Here is a sample query that provides a good starting point for understanding the operations being executed against the cluster. We will use this as part of our test to see what the hshahin user has been doing in the cluster:

AzureDiagnostics
| where Category == "kube-audit-admin"
| extend event = parse_json(log_s)
| extend HttpMethod = tostring(event.verb)
| extend ResponseCode = tostring(event.responseStatus.code)
| extend Authorized = tostring(event.annotations["authorization.k8s.io/decision"])
| extend User = tostring(event.user.username)
| extend Groups = tostring(event.user.groups)
| extend Apiserver = pod_s
| extend SourceIP = tostring(event.sourceIPs[0])
| project TimeGenerated, Category, HttpMethod, ResponseCode, Authorized, User, Groups, event

To test this, let's create a pod using a kubectl run command:

Creating a pod as the hshahin user

From there, let's head over to the logs to run the query and see what we find:

0:00
/
Query showing the creation of the nginx pod by the hshahin user

We can see the activity that hshahin is using. The query projects helpful columns and extracts additional information from the event json object.

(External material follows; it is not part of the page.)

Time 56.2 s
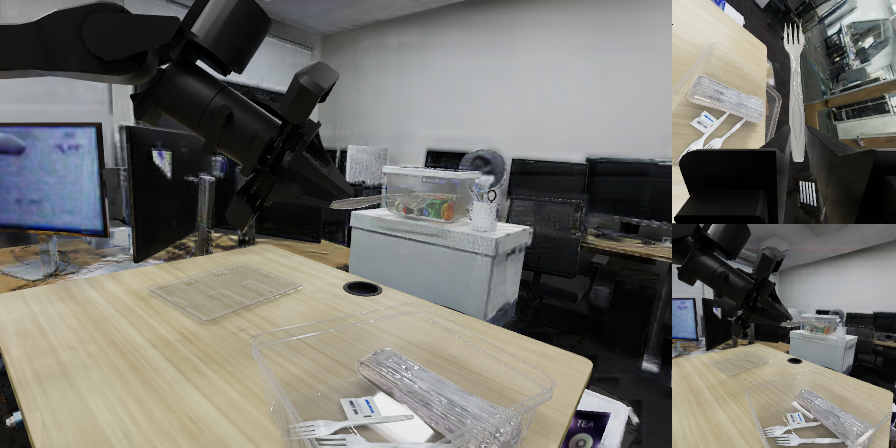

Now let's see how this looks from an unauthorized user - we will use the test-user account. Right now the test-user has no permissions to create a pod:

The test-user cannot deploy pods

If we view what this looks like in the logs, we should expect to see the "Authorized" column shows us forbidden. That column is extrapolated from a kubernetes annotation applied to the event and we project it as a column to make the query easier to view:

0:00
/
The test-user is unauthorized to create pods. We can see that in the audit logs

Summary

I'm hoping this helps to improve your security posture with AKS. These are a few simple configurations to enable that get you much closer to applying least privilege and ensuring your cluster is being accessed in a controlled manner. There is still other concepts to explore around this topic, including the creation of RBAC roles and also thinking through securing Service Accounts and traditional Service Principles that we might apply to CI/CD and automation workflows that interact with the cluster.